If it’s true that low interest rates can create the potential for excessive risk to build up in the financial system, it’s also true that they make loans much cheaper. But in addition, it means that general amounts of debt — particularly for private actors, like households and corporations — quickly accumulate. As long as there are no big economic shocks and business continues as usual, this is fine. But when there is an economic shock, such as the bursting of an asset bubble, large amounts of debt are extremely problematic. The 2008 financial crisis began with a housing bubble, and some think the recovery from said crisis has been particularly tepid because of high levels of household debt. After a crisis, overly indebted consumers will take time reducing their debt burdens; consequently, they are less liable to spend lots on movie tickets, restaurants, smart phones, and all the other widgets that make the world go ‘round. In the eloquent words of Paul Krugman, “it was debt what did it.” Not only do lingeringly low interest rates encourage risky investing that can lead to a crisis, but they also lengthen the impact of such crises by reducing an economy’s power to consumer-spend its way out of recession. With these dangers in mind, the Fed should avoid such extended low interest rate environments unless absolutely necessary.
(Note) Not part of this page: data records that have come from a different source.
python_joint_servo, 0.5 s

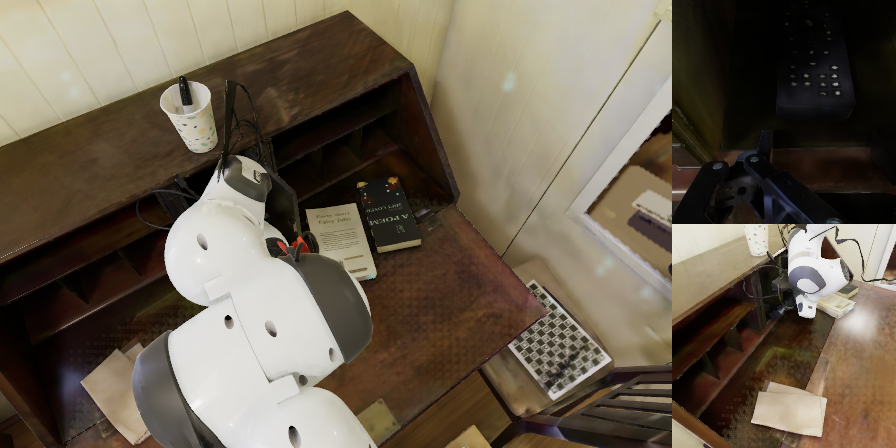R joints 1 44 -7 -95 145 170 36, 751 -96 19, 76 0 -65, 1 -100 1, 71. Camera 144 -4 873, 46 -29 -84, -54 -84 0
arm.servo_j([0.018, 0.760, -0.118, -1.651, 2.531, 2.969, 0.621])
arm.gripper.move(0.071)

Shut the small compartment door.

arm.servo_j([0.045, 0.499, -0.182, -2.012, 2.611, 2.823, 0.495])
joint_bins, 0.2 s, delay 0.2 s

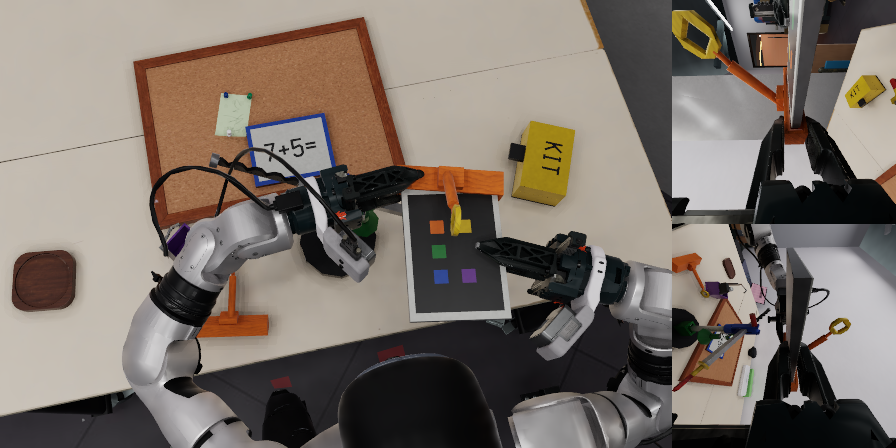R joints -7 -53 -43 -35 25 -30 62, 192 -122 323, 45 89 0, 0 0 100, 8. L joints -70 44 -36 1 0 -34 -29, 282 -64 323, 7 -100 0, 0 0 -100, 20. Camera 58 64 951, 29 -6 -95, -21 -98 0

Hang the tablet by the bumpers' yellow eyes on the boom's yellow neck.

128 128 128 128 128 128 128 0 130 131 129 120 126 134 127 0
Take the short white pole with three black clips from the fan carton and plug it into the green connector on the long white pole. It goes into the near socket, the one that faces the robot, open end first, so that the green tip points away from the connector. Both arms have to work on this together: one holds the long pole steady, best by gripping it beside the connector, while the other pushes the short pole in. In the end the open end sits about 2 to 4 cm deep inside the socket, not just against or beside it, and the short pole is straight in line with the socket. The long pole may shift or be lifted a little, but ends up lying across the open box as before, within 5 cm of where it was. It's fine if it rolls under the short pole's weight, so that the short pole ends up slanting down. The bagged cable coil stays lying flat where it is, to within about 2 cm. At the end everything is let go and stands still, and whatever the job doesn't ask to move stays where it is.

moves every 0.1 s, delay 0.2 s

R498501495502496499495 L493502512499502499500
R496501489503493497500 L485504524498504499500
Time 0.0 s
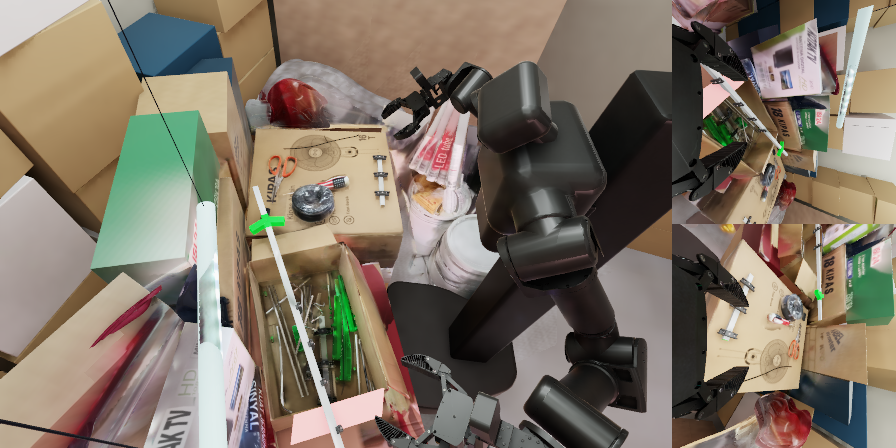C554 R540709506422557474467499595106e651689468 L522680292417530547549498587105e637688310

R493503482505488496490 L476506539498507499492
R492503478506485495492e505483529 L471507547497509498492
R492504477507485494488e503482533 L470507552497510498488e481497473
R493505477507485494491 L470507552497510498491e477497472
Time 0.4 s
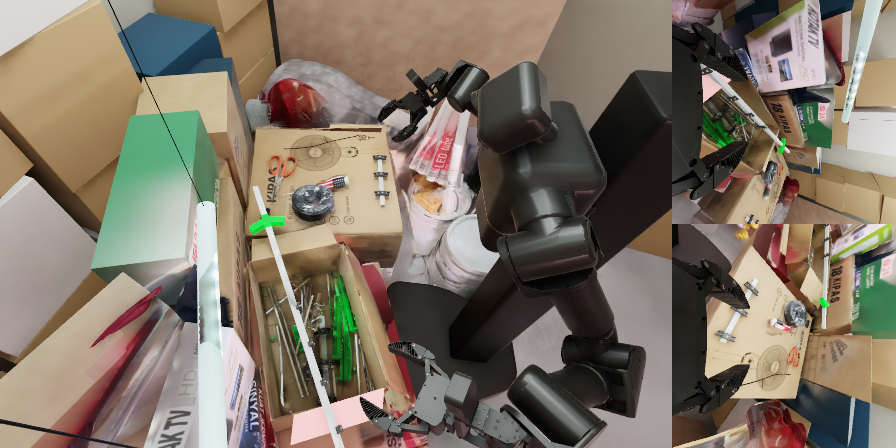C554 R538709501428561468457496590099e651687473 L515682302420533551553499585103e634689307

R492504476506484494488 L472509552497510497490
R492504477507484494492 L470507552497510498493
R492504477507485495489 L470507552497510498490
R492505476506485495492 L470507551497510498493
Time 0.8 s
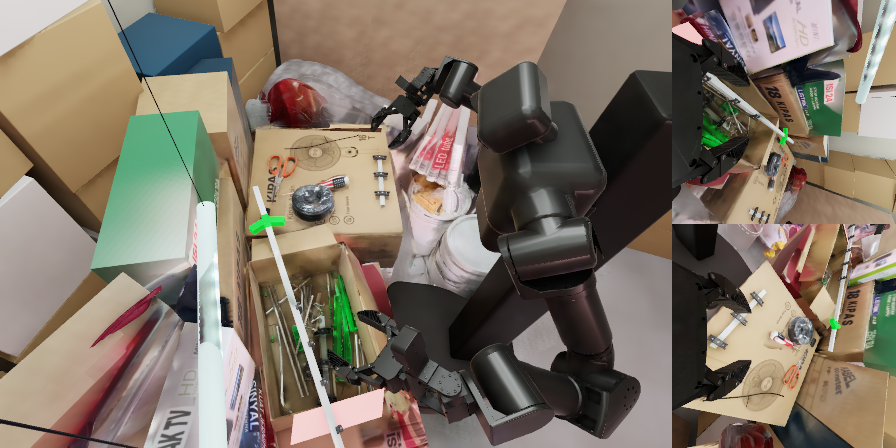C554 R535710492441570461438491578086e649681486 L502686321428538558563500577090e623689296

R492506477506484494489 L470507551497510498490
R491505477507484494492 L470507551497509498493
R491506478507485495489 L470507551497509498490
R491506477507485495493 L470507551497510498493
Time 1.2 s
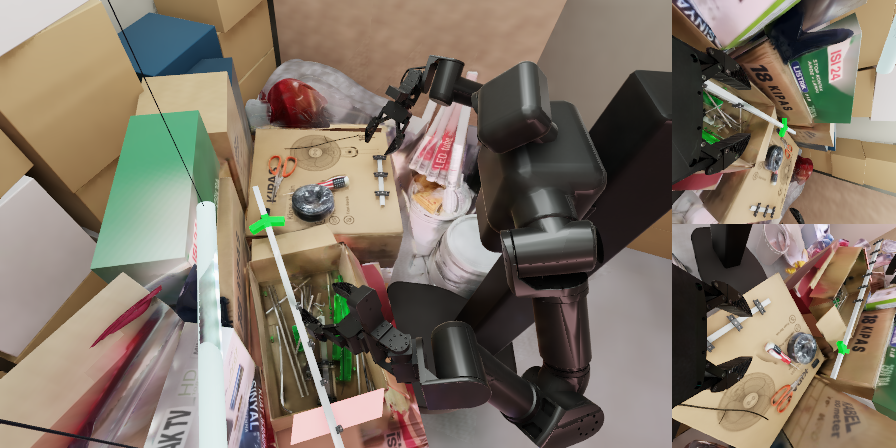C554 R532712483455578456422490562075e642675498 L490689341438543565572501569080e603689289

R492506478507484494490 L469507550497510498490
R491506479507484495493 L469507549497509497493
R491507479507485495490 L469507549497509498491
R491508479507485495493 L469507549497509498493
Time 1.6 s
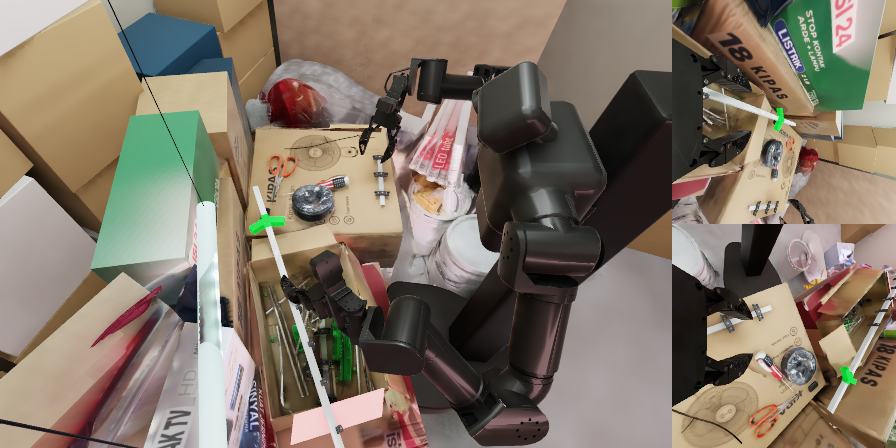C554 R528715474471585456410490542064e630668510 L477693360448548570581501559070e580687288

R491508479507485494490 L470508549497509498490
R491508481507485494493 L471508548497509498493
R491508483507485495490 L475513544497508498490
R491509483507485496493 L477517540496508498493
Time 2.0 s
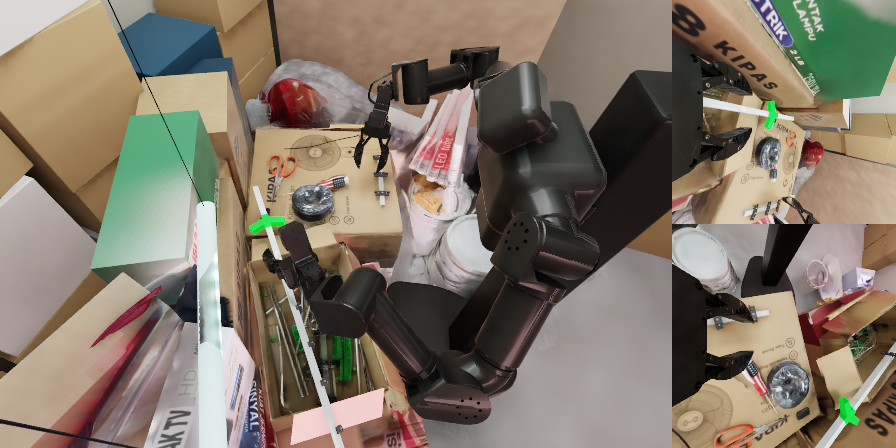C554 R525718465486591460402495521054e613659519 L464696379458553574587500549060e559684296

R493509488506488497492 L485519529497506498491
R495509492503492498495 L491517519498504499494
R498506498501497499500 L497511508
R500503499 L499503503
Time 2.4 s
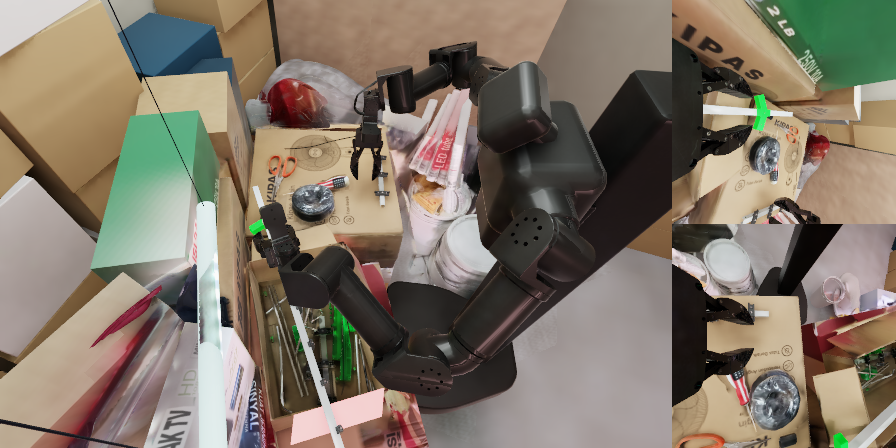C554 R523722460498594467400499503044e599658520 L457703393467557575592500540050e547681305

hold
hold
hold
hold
Like any controversial proposal, putting the onus of financial stability on monetary policy is an imperfect solution. Prominent figures like former Chairman of the Federal Reserve Ben Bernanke have raised legitimate concerns over the bluntness of monetary policy as a tool and the possibility of adverse effects on the economy and employment. It’s true that the depth and breadth of monetary policy are reflected in its imprecision. Moreover, bubbles are difficult to diagnose, and a misdiagnosis would be costly in terms of jobs and economic growth. Nonetheless, the destructiveness of bubbles and contagiousness of financial instability in this day and age make these counterarguments persuasive only to the extent that policymakers should tread carefully, rather than not tread at all.

Targeting asset bubbles with monetary policy isn’t as difficult as skeptics make it out to be. Asset bubbles that pose a serious threat to the national economy — such as the housing bubble or the dot-com burst — usually come with warning signs. For example, while it may be hard to track the development of bubbles through asset prices alone, Stein has suggested that the Fed can monitor proxies, like the junk bond market, to get a sense of whether markets might be overvalued. “Overheating in the junk bond market might not be a major systemic concern in and of itself,” Stein said, “but it might indicate that similar overheating forces were at play in other parts of credit markets, out of our range of vision.”

Ultimately, the argument for monetary policy’s stake in financial stability comes down to two things: the limits of regulation and supervision and the fact that monetary policy is a powerful tool that affects financial stability and asset bubbles anyway. Dodd-Frank codified a much greater role for the Federal Reserve in ensuring financial stability; the Fed is now tasked with identifying and overseeing institutions that are “systemically risky,” with a view to preventing another Lehman Brothers meltdown. But its role in ensuring financial stability hasn’t gone deep enough yet. One of the first sections of the Federal Reserve Act lists the objectives for monetary policy: “maximum employment, stable prices, and moderate long-term interest rates.” Still, conspicuous by its absence is any mention of asset bubbles or financial stability. In order to face these threats, frequently far from the thoughts of central bankers, the Fed must climb out of its own bubble and put that realization in writing.

About the Author

Alex Lloyd George '16 is the Senior Managing Editor. He has previously served as a Staff Writer, Associate Editor, and Managing Editor at BPR. In his spare time he enjoys being exasperated over the lack of sporting taste in the US 5000 dollar loan monthly payment and lounging over an episode of Game of Thrones or The X-Files.